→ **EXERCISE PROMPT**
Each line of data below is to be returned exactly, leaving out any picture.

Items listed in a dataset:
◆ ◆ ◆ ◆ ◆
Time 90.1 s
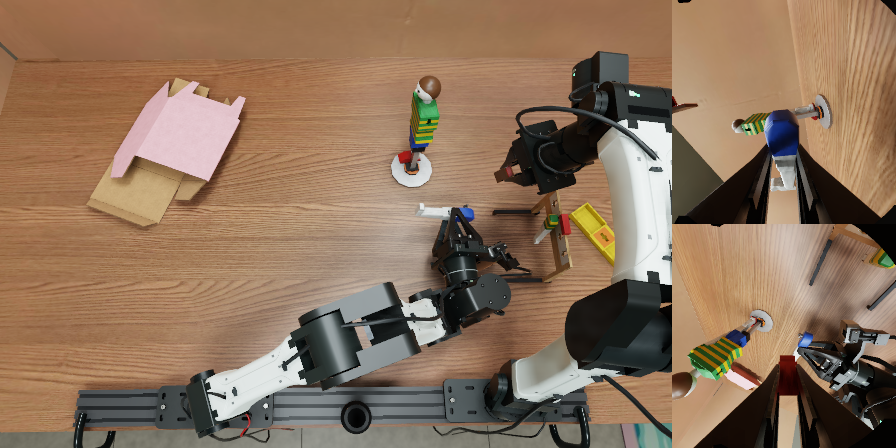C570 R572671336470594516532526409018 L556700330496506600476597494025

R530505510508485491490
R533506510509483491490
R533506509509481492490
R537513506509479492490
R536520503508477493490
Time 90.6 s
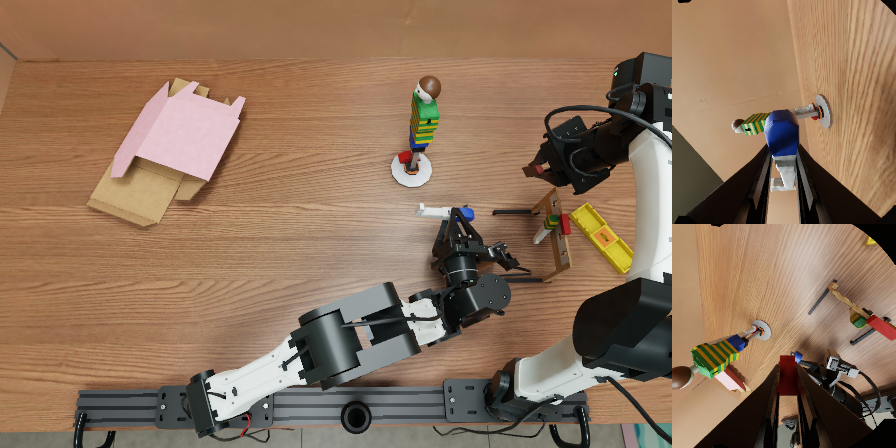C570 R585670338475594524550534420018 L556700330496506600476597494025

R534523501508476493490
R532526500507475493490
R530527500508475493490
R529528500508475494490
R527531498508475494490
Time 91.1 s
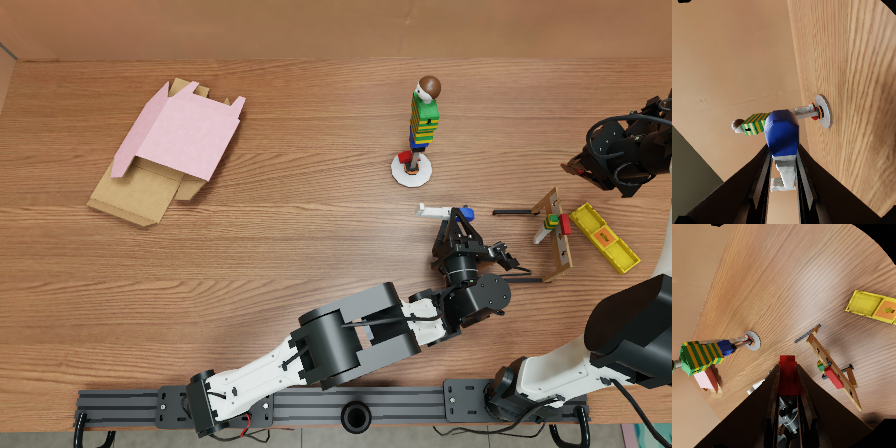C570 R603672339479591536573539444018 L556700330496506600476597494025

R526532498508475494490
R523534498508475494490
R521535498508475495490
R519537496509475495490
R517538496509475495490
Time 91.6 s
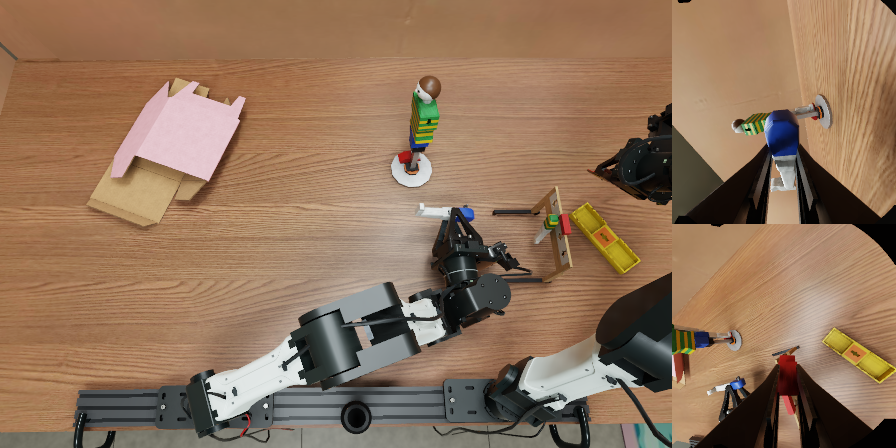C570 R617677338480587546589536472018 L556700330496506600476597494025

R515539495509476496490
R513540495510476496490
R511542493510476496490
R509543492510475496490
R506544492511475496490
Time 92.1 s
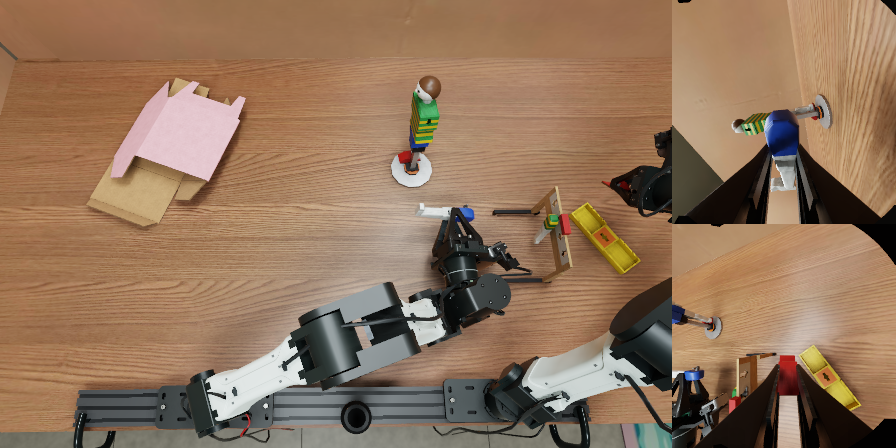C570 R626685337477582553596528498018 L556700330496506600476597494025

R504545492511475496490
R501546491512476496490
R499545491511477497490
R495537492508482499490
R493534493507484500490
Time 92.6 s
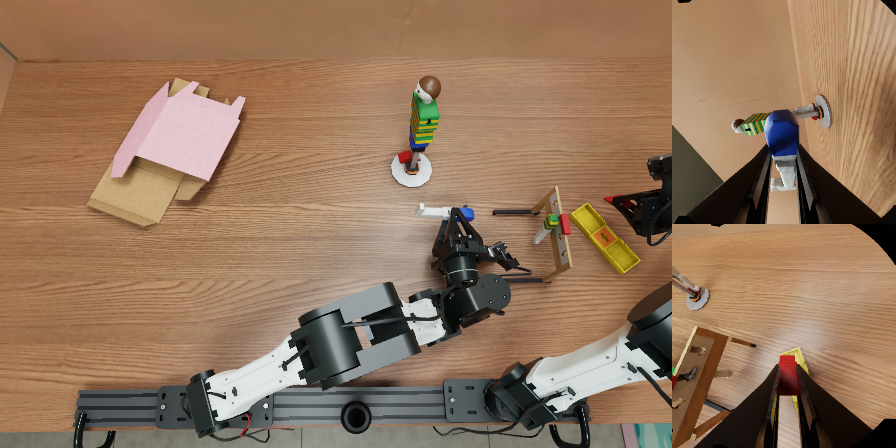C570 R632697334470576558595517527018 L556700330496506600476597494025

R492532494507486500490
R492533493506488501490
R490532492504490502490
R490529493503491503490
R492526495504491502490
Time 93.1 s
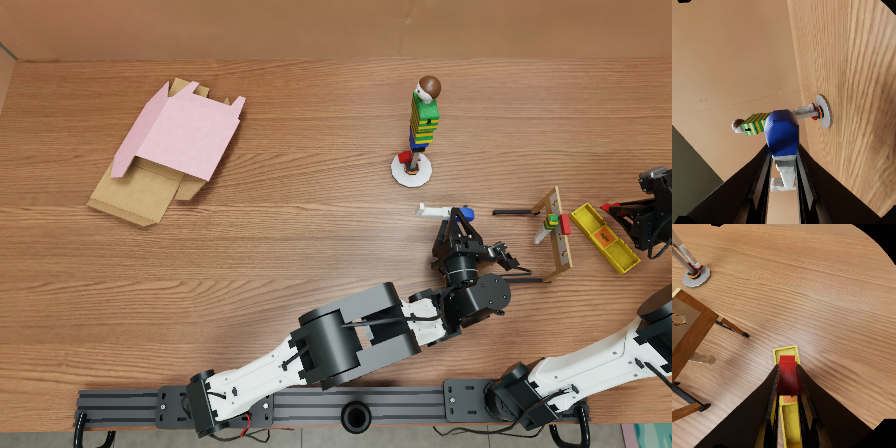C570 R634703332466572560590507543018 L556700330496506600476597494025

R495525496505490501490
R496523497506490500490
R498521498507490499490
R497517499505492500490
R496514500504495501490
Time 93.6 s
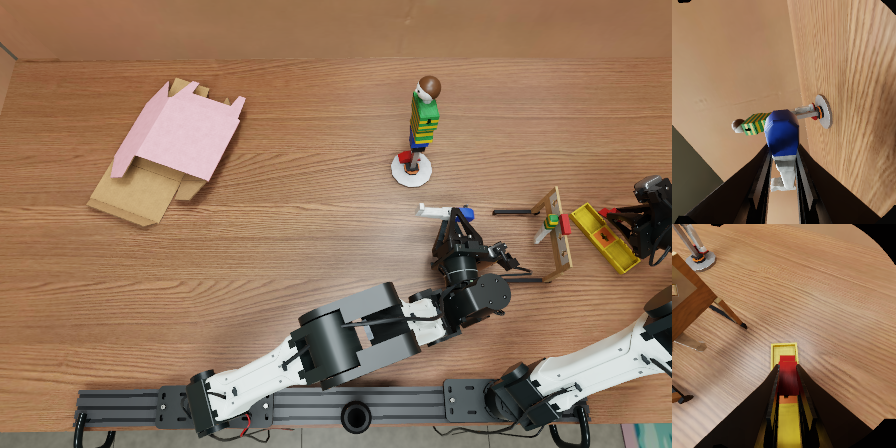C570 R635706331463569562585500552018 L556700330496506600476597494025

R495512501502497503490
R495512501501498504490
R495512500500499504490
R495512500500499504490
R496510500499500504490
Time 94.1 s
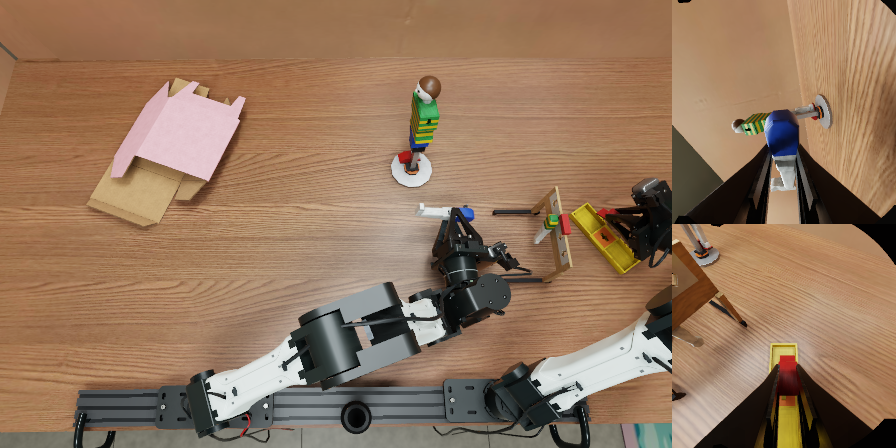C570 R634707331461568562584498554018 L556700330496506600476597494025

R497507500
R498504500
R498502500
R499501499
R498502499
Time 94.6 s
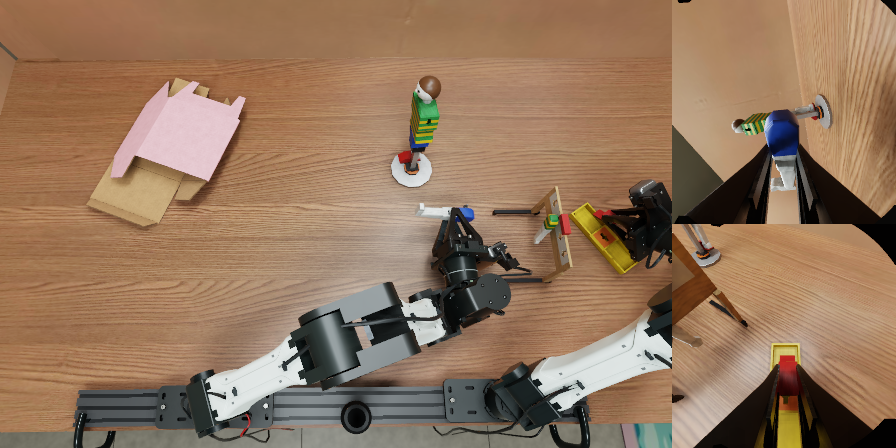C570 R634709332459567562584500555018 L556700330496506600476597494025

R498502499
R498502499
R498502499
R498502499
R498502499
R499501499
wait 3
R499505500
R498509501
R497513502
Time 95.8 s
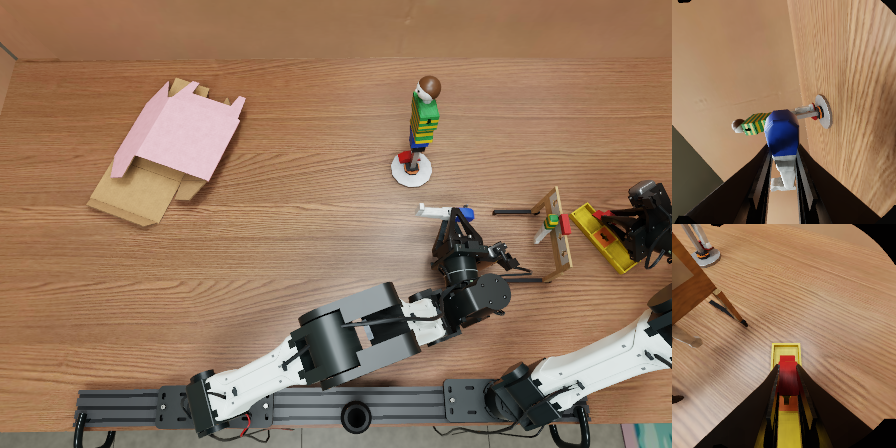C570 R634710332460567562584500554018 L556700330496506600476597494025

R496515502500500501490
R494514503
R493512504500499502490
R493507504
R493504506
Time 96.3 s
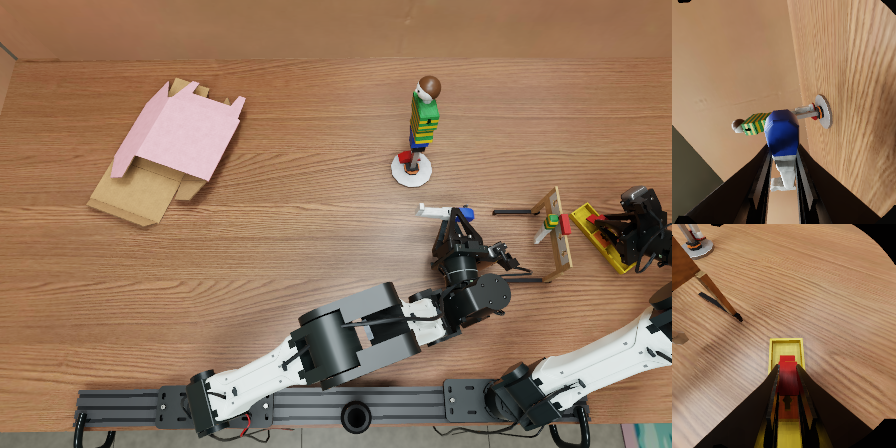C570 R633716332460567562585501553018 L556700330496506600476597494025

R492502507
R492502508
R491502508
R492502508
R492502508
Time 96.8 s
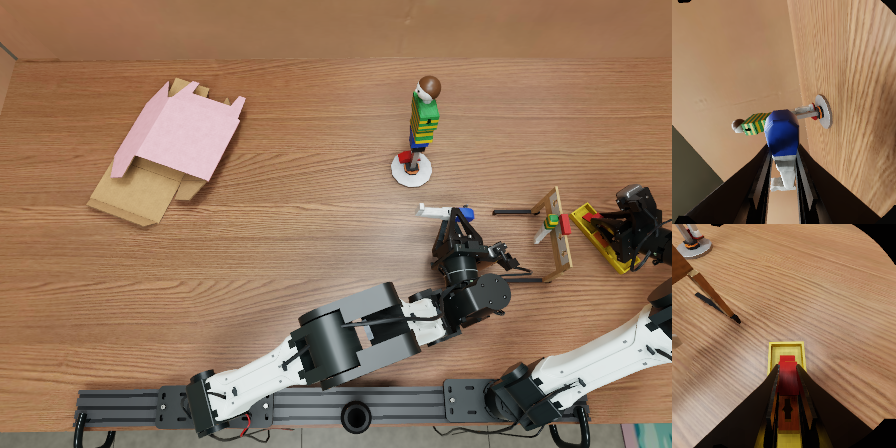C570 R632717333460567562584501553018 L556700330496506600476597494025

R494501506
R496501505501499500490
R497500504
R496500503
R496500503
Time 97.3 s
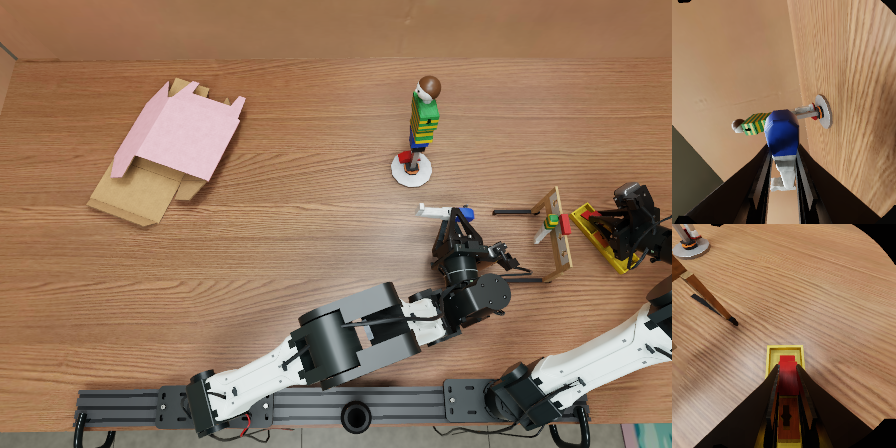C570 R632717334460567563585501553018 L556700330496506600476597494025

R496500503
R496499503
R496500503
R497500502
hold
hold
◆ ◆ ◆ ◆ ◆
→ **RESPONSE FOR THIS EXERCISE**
Time 90.1 s
C570 R572671336470594516532526409018 L556700330496506600476597494025

R530505510508485491490
R533506510509483491490
R533506509509481492490
R537513506509479492490
R536520503508477493490
Time 90.6 s
C570 R585670338475594524550534420018 L556700330496506600476597494025

R534523501508476493490
R532526500507475493490
R530527500508475493490
R529528500508475494490
R527531498508475494490
Time 91.1 s
C570 R603672339479591536573539444018 L556700330496506600476597494025

R526532498508475494490
R523534498508475494490
R521535498508475495490
R519537496509475495490
R517538496509475495490
Time 91.6 s
C570 R617677338480587546589536472018 L556700330496506600476597494025

R515539495509476496490
R513540495510476496490
R511542493510476496490
R509543492510475496490
R506544492511475496490
Time 92.1 s
C570 R626685337477582553596528498018 L556700330496506600476597494025

R504545492511475496490
R501546491512476496490
R499545491511477497490
R495537492508482499490
R493534493507484500490
Time 92.6 s
C570 R632697334470576558595517527018 L556700330496506600476597494025

R492532494507486500490
R492533493506488501490
R490532492504490502490
R490529493503491503490
R492526495504491502490
Time 93.1 s
C570 R634703332466572560590507543018 L556700330496506600476597494025

R495525496505490501490
R496523497506490500490
R498521498507490499490
R497517499505492500490
R496514500504495501490
Time 93.6 s
C570 R635706331463569562585500552018 L556700330496506600476597494025

R495512501502497503490
R495512501501498504490
R495512500500499504490
R495512500500499504490
R496510500499500504490
Time 94.1 s
C570 R634707331461568562584498554018 L556700330496506600476597494025

R497507500
R498504500
R498502500
R499501499
R498502499
Time 94.6 s
C570 R634709332459567562584500555018 L556700330496506600476597494025

R498502499
R498502499
R498502499
R498502499
R498502499
R499501499
wait 3
R499505500
R498509501
R497513502
Time 95.8 s
C570 R634710332460567562584500554018 L556700330496506600476597494025

R496515502500500501490
R494514503
R493512504500499502490
R493507504
R493504506
Time 96.3 s
C570 R633716332460567562585501553018 L556700330496506600476597494025

R492502507
R492502508
R491502508
R492502508
R492502508
Time 96.8 s
C570 R632717333460567562584501553018 L556700330496506600476597494025

R494501506
R496501505501499500490
R497500504
R496500503
R496500503
Time 97.3 s
C570 R632717334460567563585501553018 L556700330496506600476597494025

R496500503
R496499503
R496500503
R497500502
hold
hold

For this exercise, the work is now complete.